As with all things, some baseball players were talented, inspiring individuals while others were not-so-nice. As documented in Jonathan Week's BASEBALL'S MOST NOTORIOUS PERSONALITIES, baseball had its share of hotheads, bullies, cheats, liars, druggies, pyschos and assorted ne'er-do-wells. Weeks provides the straight skinny on the dark side of the (baseball) force in this eye-opening 2013 Scarecrow Press release.
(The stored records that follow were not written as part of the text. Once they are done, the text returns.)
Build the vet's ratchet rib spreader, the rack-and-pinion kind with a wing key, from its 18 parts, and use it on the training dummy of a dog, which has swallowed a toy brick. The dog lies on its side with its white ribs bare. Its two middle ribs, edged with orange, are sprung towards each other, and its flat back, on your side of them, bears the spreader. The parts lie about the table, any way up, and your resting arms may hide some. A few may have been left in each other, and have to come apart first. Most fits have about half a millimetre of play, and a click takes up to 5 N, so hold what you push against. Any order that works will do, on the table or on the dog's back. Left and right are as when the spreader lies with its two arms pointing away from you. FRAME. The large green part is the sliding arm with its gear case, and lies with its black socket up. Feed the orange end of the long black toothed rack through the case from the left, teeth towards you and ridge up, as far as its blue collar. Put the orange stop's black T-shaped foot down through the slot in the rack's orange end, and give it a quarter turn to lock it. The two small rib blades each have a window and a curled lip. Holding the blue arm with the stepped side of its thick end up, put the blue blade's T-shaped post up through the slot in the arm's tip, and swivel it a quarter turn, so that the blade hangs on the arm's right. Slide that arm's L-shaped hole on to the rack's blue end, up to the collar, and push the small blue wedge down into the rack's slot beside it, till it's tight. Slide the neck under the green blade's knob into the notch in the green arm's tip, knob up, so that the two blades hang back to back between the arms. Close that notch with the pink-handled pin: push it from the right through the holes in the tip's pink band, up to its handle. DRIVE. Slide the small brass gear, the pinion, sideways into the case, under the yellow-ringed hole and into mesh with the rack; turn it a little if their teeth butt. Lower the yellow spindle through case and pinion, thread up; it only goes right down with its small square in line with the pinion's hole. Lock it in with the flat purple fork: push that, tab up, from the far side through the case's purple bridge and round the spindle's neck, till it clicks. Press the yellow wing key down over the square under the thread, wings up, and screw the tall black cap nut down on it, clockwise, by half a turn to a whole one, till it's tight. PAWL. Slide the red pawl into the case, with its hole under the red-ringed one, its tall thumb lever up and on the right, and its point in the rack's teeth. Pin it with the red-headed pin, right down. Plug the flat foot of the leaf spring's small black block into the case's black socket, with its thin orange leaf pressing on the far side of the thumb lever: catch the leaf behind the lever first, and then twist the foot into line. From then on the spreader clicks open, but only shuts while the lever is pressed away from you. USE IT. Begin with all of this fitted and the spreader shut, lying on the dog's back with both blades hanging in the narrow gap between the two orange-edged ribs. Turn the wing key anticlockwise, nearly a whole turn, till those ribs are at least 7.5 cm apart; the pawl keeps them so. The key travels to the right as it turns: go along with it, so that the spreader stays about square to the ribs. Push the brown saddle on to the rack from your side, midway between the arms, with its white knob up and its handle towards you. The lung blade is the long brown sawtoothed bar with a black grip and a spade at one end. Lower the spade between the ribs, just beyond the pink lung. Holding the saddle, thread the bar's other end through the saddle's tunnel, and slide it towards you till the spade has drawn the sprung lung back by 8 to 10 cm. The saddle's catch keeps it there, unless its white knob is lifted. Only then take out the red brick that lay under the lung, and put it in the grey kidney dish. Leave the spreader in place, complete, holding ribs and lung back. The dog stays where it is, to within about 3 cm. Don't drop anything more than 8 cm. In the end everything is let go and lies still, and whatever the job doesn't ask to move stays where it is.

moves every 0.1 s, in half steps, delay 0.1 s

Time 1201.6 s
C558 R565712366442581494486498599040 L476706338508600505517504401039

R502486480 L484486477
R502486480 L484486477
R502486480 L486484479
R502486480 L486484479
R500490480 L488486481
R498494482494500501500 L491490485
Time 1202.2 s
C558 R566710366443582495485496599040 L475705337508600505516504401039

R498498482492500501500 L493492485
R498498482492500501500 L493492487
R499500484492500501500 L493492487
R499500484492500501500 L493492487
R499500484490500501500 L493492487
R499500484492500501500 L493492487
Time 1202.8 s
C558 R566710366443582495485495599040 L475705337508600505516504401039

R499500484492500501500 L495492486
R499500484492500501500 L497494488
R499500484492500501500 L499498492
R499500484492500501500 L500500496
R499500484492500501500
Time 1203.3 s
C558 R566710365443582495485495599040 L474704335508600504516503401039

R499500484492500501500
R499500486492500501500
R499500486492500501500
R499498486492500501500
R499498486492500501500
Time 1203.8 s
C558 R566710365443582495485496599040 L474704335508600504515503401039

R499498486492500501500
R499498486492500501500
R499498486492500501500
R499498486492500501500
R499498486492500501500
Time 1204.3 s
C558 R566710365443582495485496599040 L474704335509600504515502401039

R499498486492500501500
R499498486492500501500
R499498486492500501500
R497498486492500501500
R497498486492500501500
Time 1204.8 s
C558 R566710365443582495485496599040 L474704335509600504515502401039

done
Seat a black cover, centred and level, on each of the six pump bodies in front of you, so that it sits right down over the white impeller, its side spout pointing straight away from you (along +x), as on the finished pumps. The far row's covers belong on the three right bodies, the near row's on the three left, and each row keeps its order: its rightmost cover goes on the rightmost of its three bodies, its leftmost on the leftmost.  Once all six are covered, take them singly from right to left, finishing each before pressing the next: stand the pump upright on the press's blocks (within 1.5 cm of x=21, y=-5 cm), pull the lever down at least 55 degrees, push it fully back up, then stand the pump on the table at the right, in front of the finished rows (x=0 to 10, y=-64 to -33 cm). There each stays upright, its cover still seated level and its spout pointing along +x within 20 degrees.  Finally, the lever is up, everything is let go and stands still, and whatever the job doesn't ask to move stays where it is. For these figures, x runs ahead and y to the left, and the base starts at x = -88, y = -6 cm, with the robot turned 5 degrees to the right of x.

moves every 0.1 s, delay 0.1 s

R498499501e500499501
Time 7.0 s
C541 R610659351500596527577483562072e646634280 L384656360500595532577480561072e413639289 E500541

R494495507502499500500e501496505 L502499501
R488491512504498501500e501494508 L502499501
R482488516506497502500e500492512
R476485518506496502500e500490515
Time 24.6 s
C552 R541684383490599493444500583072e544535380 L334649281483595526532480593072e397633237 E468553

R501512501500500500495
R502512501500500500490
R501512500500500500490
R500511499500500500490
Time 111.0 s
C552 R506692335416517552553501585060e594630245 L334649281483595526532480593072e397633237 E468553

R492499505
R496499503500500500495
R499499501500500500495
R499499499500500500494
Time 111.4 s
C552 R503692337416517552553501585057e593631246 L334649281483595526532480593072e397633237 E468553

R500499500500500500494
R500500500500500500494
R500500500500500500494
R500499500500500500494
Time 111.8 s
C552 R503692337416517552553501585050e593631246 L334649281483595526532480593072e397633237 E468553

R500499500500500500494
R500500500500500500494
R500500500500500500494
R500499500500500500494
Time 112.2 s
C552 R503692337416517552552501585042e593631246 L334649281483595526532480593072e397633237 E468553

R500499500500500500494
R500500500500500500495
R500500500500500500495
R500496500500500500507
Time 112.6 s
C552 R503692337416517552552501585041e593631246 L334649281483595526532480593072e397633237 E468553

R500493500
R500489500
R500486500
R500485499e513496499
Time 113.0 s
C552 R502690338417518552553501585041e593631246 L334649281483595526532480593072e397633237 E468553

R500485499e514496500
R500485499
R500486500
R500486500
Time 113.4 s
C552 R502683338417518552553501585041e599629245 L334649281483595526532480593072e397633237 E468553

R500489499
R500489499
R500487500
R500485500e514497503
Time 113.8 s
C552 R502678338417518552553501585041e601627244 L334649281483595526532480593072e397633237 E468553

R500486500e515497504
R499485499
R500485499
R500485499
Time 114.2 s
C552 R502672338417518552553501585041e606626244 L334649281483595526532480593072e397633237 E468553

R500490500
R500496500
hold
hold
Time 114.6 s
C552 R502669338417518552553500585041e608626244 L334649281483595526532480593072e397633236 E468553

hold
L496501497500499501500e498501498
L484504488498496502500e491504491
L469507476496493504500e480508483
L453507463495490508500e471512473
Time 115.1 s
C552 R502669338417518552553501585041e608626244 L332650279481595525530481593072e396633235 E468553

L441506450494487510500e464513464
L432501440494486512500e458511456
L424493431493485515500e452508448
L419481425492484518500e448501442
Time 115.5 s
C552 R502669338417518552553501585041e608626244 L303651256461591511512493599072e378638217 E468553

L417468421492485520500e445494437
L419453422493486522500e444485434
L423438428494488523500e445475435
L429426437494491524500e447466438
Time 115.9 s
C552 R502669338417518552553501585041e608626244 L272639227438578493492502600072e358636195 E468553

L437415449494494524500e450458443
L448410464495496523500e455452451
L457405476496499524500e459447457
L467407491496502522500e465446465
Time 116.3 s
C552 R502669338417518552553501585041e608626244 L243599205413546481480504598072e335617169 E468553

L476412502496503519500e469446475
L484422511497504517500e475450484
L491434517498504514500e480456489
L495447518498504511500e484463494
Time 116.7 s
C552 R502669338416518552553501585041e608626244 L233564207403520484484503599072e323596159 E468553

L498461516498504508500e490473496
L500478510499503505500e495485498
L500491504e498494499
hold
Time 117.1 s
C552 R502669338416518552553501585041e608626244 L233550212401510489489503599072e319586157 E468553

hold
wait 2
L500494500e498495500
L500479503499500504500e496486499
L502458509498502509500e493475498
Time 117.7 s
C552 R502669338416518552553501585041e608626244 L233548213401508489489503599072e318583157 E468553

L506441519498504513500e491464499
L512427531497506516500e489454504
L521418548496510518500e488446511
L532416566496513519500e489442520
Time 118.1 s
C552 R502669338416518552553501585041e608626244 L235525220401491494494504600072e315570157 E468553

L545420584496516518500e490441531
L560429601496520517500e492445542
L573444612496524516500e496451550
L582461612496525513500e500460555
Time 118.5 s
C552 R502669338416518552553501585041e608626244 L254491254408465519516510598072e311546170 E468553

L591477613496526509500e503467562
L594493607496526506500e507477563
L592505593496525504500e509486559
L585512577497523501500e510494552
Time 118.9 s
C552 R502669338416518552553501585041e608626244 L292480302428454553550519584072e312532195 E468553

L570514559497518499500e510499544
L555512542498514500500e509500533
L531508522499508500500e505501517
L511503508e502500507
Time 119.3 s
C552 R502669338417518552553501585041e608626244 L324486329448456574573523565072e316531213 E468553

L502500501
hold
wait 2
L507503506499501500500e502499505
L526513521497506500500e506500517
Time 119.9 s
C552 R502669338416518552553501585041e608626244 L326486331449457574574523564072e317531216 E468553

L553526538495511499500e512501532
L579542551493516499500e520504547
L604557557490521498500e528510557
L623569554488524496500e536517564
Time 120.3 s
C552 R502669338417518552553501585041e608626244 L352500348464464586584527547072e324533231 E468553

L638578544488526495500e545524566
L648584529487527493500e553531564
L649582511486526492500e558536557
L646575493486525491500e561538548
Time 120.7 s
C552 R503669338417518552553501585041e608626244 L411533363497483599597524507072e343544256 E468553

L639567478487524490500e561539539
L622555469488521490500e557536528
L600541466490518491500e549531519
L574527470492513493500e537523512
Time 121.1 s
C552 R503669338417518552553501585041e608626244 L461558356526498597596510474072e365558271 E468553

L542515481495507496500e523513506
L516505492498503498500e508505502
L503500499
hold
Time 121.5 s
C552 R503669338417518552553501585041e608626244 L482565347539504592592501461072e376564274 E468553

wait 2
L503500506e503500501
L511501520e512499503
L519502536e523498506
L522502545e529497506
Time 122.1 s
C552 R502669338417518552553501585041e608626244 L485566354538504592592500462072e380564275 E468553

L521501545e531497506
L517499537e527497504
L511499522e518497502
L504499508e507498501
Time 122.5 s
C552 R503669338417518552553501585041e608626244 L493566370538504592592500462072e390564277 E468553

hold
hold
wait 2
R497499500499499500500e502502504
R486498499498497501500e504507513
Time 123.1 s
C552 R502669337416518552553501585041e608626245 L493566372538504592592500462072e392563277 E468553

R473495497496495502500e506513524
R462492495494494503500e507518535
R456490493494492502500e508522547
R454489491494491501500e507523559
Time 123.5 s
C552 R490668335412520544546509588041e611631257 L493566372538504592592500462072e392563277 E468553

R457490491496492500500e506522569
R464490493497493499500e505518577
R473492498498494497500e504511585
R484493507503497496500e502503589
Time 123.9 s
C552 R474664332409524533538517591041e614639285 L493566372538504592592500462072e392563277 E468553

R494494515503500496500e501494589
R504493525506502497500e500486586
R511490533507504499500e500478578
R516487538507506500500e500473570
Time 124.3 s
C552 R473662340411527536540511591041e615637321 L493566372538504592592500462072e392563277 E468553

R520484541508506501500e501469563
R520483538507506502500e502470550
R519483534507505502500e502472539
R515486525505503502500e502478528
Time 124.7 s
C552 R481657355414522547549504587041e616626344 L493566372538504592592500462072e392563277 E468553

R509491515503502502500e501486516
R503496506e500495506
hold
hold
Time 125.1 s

Talk of baseball's 'bad apples' inevitably brings up Ty Cobb, Pete Rose, Marty Bergen, Heinie Zimmerman, Carl Mays and the 1919 White Sox team. Yet Weeks details the life and times and crimes of 60-odd players, managers, owners and even fans that left a black mark on America's favorite pastime such as Leo Koenecke, Roberto Alomar, Juan Marichal, Dizzy Dean, Jose Canseco, Jim Bouton, Kevin Mitchell, John Rocker, Bill Buckner, Leo Durocher, Eddie Stanky, Marge Schott and Billy Martin. Their misdeeds and/or mistakes are grouped in chapters entitled 'Liars, Cheats and Tattletales,' 'Toxic Teammates,' 'Scapegoats,' 'Meddlesome Managers,' 'Fanatical Fans,' etc.
What's so fascinating about those men is that, while many were top-notch players, they had personality flaws that ultimately led to disgrace and even death.
BASEBALL'S MOST NOTORIOUS PERSONALITIES makes for compelling reading. I very much enjoyed the book though I wish Weeks had included photographs of all the people covered. In any case, baseball fans should greatly enjoy this look at baseball's dark side. Highly recommended.